What do they want out of life? To feel safe in their environment and their own bodies. To love and trust themselves and others. To enjoy life and actually live it. I have found that place and I never want to go back. After my abuse I was a victim. Then I became a survivor. I didn’t kill myself, though I had the plans laid out to do it. I fought for healing. I learned to manage, to survive. I wanted more. I wanted what they want- to enjoy life and live it. To be a thriver.
For this I needed more than traditional therapy offers. When I ventured off the beaten path I found deeper healing in things like visualization, hypnotherapy, and energy work. One of the unexpected healing avenues came from my writing coach. The constant reminders to change the way I think, what I say, and to create my own reality for life changed everything. I saw for the first time that I had the power to create a different future because the brain processes fact and fiction the same. Belief is more powerful than fact. I pulled out the weeds my abusers had planted in the fertile garden of my mind and I planted my own seeds of who I wanted to be. They grew and I changed.

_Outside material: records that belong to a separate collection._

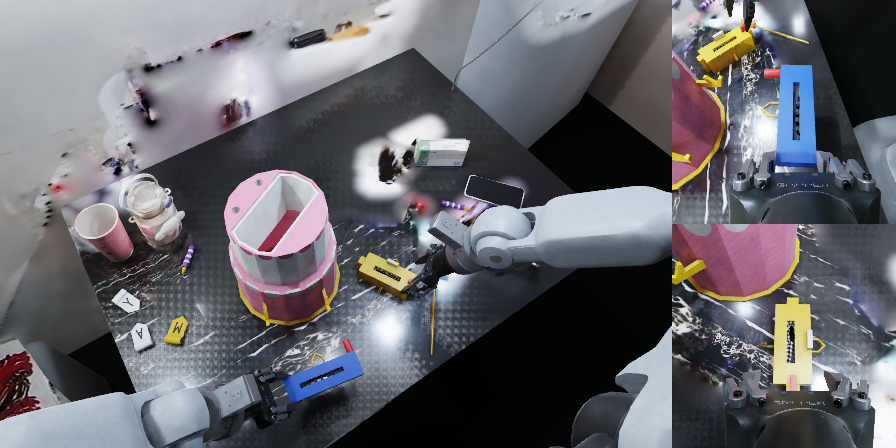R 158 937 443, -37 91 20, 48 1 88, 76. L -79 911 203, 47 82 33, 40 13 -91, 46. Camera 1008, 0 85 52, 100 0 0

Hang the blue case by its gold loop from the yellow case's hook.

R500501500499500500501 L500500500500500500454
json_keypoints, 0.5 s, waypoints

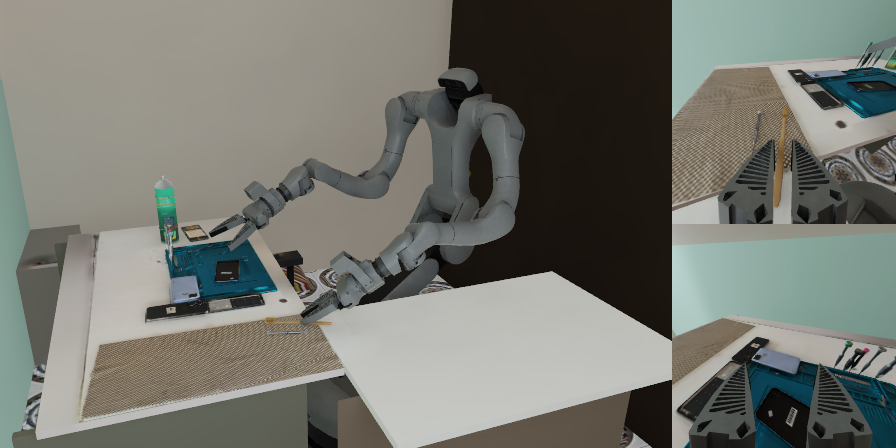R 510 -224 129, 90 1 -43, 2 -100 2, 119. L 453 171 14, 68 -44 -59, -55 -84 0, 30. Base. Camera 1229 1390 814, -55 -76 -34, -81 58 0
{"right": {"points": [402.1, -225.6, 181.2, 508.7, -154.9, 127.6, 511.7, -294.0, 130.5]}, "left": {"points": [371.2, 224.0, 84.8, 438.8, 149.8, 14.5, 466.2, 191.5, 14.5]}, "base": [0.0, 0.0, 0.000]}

This is why I want to be a life coach for abuse survivors. I want to coach them, support them, and teach them how to be thrivers. Because being on this side is amazing. I love life. I feel safe. I am empowered. My anxiety is gone. My PTSD rarely rears it’s ugly head anymore. I honor who I am. I know who to trust and who not to trust. I have discovered how to have assertive communication so I say yes when I want to say yes, and no when I need to say no. I try new things. I feel alive.

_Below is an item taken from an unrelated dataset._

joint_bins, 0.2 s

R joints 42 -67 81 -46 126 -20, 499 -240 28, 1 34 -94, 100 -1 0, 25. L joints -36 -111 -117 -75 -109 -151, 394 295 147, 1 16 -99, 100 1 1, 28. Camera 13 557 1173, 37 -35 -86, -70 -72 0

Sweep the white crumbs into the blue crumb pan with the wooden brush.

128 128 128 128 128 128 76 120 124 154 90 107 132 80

It is because of the victims and survivors that I must move forward in building Rise to Thrive- a coaching program to support and empower survivors to achieve deep and lasting healing. I feel a stirring within my soul, a calling from a higher power, that this is what I must do. It is time take our power back from those who stole it from us. It is time to stand up, speak out, and find a way to protect others that they might not have to join our ranks. It is time to live.